- Born: Zico Alberto Garibaldi Roberts June 3, 1979 (age 45) Colón, Panama
- Occupations: Singer; songwriter;
- Musical career
- Genres: Spanish dancehall

= Kafu Banton =

Panamanian singer

Zico Alberto Garibaldi Roberts (born June 3, 1979), better known by his stage name Kafu Banton, is a Panamanian singer and songwriter of Spanish dancehall.

==Life==
Kafu was born in 1979 in Cólon, Panama City. The name is expired in Kafu following football star Cafu and Banton comes from one of the greatest exponents of reggae, Buju Banton, which when fused form Kafu Banton.

During his studies at a school in Panama City, he came to know a relative of one of the best Panamanian reggae artists, Ernesto Brown known as Apache Ness, who introduced reggae vibe, then published in different competitions to gender national in mid October 1996, he won first place in a competition held in the city, and had the opportunity to record their first single titled Vivo en el Ghetto launched in 2004.

==History==
The name Kafu originates from football star Cafu and Banton comes from one of the greatest exponents of reggae, Buju Banton. This combined forms his stage name Kafu Banton.

During his studies at a school in Ciudad de Colón he met a relative of one of the best Panamanian reggae artists, Ernesto Brown (known as Apache Ness), who introduced him to the reggae scene. He then made himself known by participating in different reggae contests and competitions at the national level. In mid-October 1996 he won first place on a contest held in a local nightclub, providing the opportunity to record his first single, Madman, under the Spanish Oil production, headed by Rodney " El Chombo" Clark.

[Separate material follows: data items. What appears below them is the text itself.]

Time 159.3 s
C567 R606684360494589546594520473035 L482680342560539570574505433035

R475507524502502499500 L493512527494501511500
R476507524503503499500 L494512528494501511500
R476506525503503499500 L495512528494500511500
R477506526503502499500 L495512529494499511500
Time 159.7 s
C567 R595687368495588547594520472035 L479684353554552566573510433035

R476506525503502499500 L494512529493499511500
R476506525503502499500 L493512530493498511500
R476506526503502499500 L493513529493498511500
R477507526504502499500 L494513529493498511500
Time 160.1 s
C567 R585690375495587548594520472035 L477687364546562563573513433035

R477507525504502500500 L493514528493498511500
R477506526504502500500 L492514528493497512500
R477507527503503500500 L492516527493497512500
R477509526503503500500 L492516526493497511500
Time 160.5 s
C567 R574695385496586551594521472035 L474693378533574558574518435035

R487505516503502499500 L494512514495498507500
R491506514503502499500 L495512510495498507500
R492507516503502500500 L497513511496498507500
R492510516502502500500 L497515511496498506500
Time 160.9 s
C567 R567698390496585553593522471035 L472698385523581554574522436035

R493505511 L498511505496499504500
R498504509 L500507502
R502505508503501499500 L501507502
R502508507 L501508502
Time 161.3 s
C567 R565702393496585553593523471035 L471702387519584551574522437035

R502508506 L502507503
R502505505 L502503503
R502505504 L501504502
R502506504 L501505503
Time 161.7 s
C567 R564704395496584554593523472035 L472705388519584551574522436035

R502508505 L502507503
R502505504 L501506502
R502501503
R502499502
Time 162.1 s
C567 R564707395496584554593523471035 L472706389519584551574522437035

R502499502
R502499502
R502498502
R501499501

Soon he participated in other productions like "Stories of the Crypt 2", and "Stories of the Crypt 3", produced by Oilers Music. These productions caught the greater attention of the public. During this period, in which reggae music was experiencing one of its best moments, Kafu Banton, along with other recognized artists like Apache Ness y Los Sensacionales, Calito Soul, Papachan, Original Dan, and Bigaman created the group "One Love, One Blood".

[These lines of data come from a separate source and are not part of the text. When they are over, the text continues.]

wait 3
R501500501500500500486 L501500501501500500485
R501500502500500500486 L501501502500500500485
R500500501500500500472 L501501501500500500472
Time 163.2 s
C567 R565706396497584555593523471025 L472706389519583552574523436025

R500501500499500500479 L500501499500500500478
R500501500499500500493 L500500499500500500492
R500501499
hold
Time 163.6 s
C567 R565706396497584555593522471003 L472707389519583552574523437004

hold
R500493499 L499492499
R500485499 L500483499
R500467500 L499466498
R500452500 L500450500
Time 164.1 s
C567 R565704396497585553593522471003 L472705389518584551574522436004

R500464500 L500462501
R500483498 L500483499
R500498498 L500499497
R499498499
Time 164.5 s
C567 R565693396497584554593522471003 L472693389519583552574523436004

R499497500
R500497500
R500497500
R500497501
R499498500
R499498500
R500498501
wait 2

In 1998 Kafu decided to leave the label Oilers Music, and began to work with producer Pucho Bustamante, under the label Proarsain. Under this new label, Kafu participated in several successful productions like: Creation, Los Dementes, Da'Crew and Sin Censura.

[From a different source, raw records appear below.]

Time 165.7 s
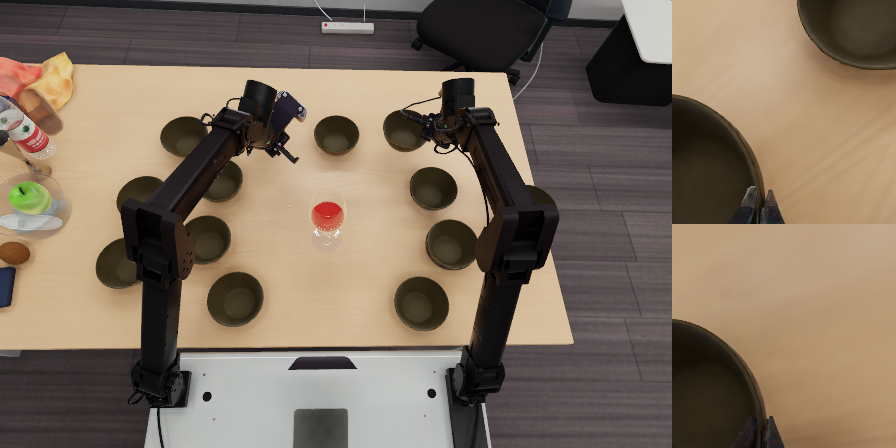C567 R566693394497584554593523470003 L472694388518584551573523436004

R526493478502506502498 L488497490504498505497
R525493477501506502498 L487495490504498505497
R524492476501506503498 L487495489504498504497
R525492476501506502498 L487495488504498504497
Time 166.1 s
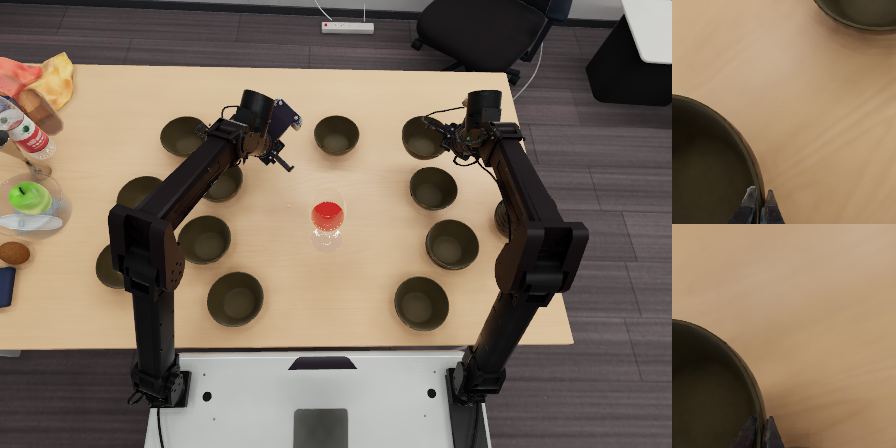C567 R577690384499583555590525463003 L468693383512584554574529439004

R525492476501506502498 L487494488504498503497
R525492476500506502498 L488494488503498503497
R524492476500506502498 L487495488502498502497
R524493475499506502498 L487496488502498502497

In 2000, after gaining experience under Oilers Music, and Proarsain, Kafu produced his first album, "The Best of Me", which contains hits Pato, Way Way, Ya toy cansao, The System and Good Bye. This album took him to the international stage, making presentations in Central America and the United States. In 2004 he released his second album entitled "Vivo en el Ghetto". Kafu Banton also arrives in Spain where he collaborates with Spanish reggae star Morodo.